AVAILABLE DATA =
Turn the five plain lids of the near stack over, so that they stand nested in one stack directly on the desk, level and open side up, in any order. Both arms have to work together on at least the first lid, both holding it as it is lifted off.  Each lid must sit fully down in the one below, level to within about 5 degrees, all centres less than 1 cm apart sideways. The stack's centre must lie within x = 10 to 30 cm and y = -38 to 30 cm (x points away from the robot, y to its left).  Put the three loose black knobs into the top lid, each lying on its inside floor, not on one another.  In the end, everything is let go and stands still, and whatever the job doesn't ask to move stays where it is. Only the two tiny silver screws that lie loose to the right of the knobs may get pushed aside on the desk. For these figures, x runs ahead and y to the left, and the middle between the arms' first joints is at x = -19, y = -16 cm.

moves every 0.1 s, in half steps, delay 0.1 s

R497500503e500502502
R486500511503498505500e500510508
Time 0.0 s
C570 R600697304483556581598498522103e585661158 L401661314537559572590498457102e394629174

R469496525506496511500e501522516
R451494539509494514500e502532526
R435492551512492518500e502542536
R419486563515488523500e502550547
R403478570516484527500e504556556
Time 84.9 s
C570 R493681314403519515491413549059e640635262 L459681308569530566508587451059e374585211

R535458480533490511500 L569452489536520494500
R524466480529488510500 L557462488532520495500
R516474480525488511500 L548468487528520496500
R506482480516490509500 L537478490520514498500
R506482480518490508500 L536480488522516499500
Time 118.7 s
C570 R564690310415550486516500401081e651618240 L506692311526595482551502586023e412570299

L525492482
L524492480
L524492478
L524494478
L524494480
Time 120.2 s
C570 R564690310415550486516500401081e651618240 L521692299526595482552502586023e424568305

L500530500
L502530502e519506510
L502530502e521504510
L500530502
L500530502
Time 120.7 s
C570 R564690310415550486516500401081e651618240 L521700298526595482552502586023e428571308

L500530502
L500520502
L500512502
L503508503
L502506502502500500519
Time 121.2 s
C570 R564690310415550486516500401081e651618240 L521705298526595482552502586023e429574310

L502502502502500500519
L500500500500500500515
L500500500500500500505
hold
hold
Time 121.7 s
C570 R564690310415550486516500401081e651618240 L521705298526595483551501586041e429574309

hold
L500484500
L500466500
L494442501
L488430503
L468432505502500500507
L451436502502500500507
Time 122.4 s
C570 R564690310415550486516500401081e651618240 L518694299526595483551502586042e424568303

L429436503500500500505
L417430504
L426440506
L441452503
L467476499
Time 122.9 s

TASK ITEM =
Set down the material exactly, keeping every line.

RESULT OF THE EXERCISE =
Turn the five plain lids of the near stack over, so that they stand nested in one stack directly on the desk, level and open side up, in any order. Both arms have to work together on at least the first lid, both holding it as it is lifted off.  Each lid must sit fully down in the one below, level to within about 5 degrees, all centres less than 1 cm apart sideways. The stack's centre must lie within x = 10 to 30 cm and y = -38 to 30 cm (x points away from the robot, y to its left).  Put the three loose black knobs into the top lid, each lying on its inside floor, not on one another.  In the end, everything is let go and stands still, and whatever the job doesn't ask to move stays where it is. Only the two tiny silver screws that lie loose to the right of the knobs may get pushed aside on the desk. For these figures, x runs ahead and y to the left, and the middle between the arms' first joints is at x = -19, y = -16 cm.

moves every 0.1 s, in half steps, delay 0.1 s

R497500503e500502502
R486500511503498505500e500510508
Time 0.0 s
C570 R600697304483556581598498522103e585661158 L401661314537559572590498457102e394629174

R469496525506496511500e501522516
R451494539509494514500e502532526
R435492551512492518500e502542536
R419486563515488523500e502550547
R403478570516484527500e504556556
Time 84.9 s
C570 R493681314403519515491413549059e640635262 L459681308569530566508587451059e374585211

R535458480533490511500 L569452489536520494500
R524466480529488510500 L557462488532520495500
R516474480525488511500 L548468487528520496500
R506482480516490509500 L537478490520514498500
R506482480518490508500 L536480488522516499500
Time 118.7 s
C570 R564690310415550486516500401081e651618240 L506692311526595482551502586023e412570299

L525492482
L524492480
L524492478
L524494478
L524494480
Time 120.2 s
C570 R564690310415550486516500401081e651618240 L521692299526595482552502586023e424568305

L500530500
L502530502e519506510
L502530502e521504510
L500530502
L500530502
Time 120.7 s
C570 R564690310415550486516500401081e651618240 L521700298526595482552502586023e428571308

L500530502
L500520502
L500512502
L503508503
L502506502502500500519
Time 121.2 s
C570 R564690310415550486516500401081e651618240 L521705298526595482552502586023e429574310

L502502502502500500519
L500500500500500500515
L500500500500500500505
hold
hold
Time 121.7 s
C570 R564690310415550486516500401081e651618240 L521705298526595483551501586041e429574309

hold
L500484500
L500466500
L494442501
L488430503
L468432505502500500507
L451436502502500500507
Time 122.4 s
C570 R564690310415550486516500401081e651618240 L518694299526595483551502586042e424568303

L429436503500500500505
L417430504
L426440506
L441452503
L467476499
Time 122.9 s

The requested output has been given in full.